Gideon obtained his B.Sc. in Life Sciences and Ph.D in Genetics from the Hebrew University of Jerusalem in Israel. In 2011 he joined the lab of Dr. John Diffley for his postdoctoral work at the London Research Institute, which later became part of the Francis Crick Institute. In 2018 he established his lab at the Chelsea site of the ICR, funded by a Sir Henry Dale Fellowship from the Wellcome Trust and Royal Society.

 

 &

 

Professor David Rueda – MRC LMS, Imperial College London

 

“FANCD2-FANCI is a sliding clamp that surveys DNA and recognizes single-stranded gaps”

 

DNA crosslinks block DNA replication and are repaired by the Fanconi Anemia pathway. The FANCD2-FANCI (D2-I) protein complex is central to this process as it initiates repair by coordinating DNA incisions around the lesion1. However, D2-I is also known to play a more general role in DNA repair and in protecting stalled replication forks from unscheduled degradation2-4. It is currently unclear how DNA crosslinks are recognized and how D2-I functions in replication fork protection. Using single-molecule microscopy, we show that D2-I is a sliding clamp that binds to and diffuses on double-stranded DNA. Strikingly, sliding D2-I stalls upon encountering single-stranded–double-stranded (ss-ds) DNA junctions- structures that are generated when replication forks stall at DNA lesions5. Using cryoEM, we determined structures of D2-I on DNA which show that stalled D2-I makes specific interactions with the ss-dsDNA junction that are distinct from those made by sliding D2-I. We propose that D2-I surveys DNA and, rather than recognizing DNA crosslinks directly, it specifically clamps onto ss-dsDNA junctions.

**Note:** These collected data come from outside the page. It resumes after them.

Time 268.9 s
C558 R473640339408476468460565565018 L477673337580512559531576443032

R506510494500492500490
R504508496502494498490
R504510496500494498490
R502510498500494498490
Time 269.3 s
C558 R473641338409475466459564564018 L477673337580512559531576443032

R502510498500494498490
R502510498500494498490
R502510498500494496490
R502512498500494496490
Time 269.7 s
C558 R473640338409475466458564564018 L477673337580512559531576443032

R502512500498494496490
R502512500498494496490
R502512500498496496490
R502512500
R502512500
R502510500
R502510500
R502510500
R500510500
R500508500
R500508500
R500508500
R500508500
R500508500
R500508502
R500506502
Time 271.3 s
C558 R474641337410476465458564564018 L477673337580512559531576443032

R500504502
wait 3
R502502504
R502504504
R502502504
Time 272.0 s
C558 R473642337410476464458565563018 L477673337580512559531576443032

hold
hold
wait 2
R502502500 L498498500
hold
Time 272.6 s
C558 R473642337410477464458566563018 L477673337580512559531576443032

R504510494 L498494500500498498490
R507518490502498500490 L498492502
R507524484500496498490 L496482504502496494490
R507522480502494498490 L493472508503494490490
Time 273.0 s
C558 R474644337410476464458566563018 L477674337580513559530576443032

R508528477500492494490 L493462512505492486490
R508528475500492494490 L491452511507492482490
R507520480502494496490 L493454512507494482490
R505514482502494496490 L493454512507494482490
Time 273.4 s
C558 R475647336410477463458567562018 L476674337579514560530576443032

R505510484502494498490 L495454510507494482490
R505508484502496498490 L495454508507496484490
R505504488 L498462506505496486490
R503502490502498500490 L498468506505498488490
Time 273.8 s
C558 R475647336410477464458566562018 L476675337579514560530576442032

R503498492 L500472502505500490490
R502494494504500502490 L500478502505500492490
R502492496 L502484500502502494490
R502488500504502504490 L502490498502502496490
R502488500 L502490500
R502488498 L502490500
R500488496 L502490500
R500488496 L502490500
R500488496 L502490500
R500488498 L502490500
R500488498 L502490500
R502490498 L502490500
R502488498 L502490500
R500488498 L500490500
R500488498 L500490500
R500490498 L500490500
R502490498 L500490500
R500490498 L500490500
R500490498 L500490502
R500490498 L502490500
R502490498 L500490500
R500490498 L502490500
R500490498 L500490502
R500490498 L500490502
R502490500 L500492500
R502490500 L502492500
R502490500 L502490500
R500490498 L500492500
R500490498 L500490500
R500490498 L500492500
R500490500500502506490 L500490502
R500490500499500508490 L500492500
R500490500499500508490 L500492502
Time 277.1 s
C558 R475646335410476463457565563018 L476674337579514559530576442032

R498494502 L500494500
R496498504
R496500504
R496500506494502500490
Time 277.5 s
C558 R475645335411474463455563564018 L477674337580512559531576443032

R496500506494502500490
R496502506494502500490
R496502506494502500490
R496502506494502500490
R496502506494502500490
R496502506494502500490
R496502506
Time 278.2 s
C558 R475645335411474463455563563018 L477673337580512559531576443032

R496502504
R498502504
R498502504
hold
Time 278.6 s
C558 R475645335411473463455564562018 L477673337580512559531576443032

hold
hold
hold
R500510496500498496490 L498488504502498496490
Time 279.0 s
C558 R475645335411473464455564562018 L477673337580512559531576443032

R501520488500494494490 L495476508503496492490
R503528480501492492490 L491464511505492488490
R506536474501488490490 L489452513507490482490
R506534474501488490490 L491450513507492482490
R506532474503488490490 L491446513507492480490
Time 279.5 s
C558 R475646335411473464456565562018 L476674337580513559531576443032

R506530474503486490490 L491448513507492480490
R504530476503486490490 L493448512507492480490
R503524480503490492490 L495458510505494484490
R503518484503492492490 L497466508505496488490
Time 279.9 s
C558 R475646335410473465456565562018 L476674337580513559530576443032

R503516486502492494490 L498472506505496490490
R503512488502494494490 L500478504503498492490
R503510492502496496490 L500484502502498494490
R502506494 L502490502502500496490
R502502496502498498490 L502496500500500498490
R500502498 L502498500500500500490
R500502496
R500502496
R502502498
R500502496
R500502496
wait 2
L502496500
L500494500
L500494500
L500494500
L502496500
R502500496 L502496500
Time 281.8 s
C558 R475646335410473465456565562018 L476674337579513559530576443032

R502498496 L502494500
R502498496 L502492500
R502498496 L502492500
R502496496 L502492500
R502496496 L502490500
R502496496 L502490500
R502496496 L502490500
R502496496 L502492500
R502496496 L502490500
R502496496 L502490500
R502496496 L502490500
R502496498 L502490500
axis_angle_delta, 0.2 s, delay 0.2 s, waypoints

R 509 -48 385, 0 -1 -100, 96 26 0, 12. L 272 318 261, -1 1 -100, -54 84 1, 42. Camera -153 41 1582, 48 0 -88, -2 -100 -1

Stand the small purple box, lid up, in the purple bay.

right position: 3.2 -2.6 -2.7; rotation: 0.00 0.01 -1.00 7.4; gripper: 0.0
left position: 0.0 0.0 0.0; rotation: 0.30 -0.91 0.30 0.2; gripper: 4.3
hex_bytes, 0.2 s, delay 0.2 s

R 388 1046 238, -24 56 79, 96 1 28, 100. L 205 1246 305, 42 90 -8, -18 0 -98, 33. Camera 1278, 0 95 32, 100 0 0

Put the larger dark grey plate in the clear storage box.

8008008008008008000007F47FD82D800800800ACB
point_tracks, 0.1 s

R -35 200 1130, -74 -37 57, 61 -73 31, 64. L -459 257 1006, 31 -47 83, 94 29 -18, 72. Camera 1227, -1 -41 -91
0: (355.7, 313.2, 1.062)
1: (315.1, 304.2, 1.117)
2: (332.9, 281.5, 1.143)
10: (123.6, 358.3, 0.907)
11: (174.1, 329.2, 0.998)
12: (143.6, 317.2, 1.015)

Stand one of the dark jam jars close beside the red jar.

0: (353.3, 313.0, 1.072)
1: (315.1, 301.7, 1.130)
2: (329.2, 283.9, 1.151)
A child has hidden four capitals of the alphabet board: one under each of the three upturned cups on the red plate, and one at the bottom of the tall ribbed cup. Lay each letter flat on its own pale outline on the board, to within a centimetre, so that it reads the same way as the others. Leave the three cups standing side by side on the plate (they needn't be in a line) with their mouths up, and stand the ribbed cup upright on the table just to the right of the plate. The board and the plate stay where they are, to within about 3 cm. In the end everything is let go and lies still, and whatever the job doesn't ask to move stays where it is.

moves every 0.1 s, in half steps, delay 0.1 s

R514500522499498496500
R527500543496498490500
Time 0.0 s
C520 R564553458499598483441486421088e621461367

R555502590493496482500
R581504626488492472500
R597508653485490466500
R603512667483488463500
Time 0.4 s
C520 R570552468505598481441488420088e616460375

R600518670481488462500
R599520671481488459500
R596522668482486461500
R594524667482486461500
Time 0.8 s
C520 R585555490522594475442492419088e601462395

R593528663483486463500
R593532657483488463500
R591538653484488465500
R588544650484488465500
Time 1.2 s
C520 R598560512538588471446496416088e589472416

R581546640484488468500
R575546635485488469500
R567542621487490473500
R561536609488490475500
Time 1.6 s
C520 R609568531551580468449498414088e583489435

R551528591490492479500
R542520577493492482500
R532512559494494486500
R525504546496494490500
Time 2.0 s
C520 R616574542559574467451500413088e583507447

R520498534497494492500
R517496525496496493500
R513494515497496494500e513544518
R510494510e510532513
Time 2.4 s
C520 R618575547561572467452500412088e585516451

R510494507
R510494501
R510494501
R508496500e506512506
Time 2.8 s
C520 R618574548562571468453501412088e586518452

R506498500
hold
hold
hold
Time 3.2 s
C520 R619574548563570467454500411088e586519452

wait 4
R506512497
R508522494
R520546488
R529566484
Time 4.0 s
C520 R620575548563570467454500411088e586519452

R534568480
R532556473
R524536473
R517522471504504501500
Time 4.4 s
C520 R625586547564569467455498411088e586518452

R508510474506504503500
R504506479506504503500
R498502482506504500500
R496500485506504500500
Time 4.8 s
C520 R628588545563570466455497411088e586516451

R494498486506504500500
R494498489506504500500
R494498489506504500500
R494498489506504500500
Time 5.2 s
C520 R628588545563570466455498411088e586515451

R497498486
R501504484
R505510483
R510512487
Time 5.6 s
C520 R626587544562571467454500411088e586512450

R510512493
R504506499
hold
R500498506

Since ss-dsDNA junctions are found at stalled replication forks, D2-I can identify sites of DNA damage. Therefore, our data provide a unified molecular mechanism that reconciles the roles of D2-I in the recognition and protection of stalled replication forks in multiple DNA repair pathways.

 

Professor David Rueda is a Spanish Biophysical Chemist who received his DSc from the École Polytechnique Fédérale de Lausanne (Switzerland), where he studied Chemical Engineering. During his doctoral thesis, he obtained training in Laser Spectroscopy and Quantum Chemistry. Prof Rueda then moved to the University of Michigan, where he developed novel fluorescence microscopy approaches to study the dynamics of small catalytic RNA enzymes at the single-molecule level. He received a Postdoc. Mobility Fellowship from the Swiss NSF. Dr Rueda joined the Department of Chemistry at Wayne State University (Michigan), where he expanded his Single Molecule Biophysics work to investigate large RNA enzymes, RNA helicases, DNA polymerases and DNA deaminases. During this period, he obtained funding from the NIH and a prestigious CAREER award from the NSF. He also received numerous awards, including an Excellence in Teaching Award and the Outstanding Junior Faculty Award. He was also an A. Paul Schaap Faculty Scholar. He moved to Imperial College London and the MRC-LMS in 2012, where he holds the Chair in Molecular and Cellular Biophysics and leads the Single Molecule Imaging group. He continues to develop and apply single-molecule microscopy-based approaches to elucidate the molecular mechanism of several cellular processes involved in human diseases, such as cancer and neurodegenerative disorders.

 

 

Please note: This webinar is exclusively available to colleagues from the Institute of Cancer Research, the Royal Marsden, Imperial and Imperial College Healthcare. Do not forward to colleagues outside of these organisations.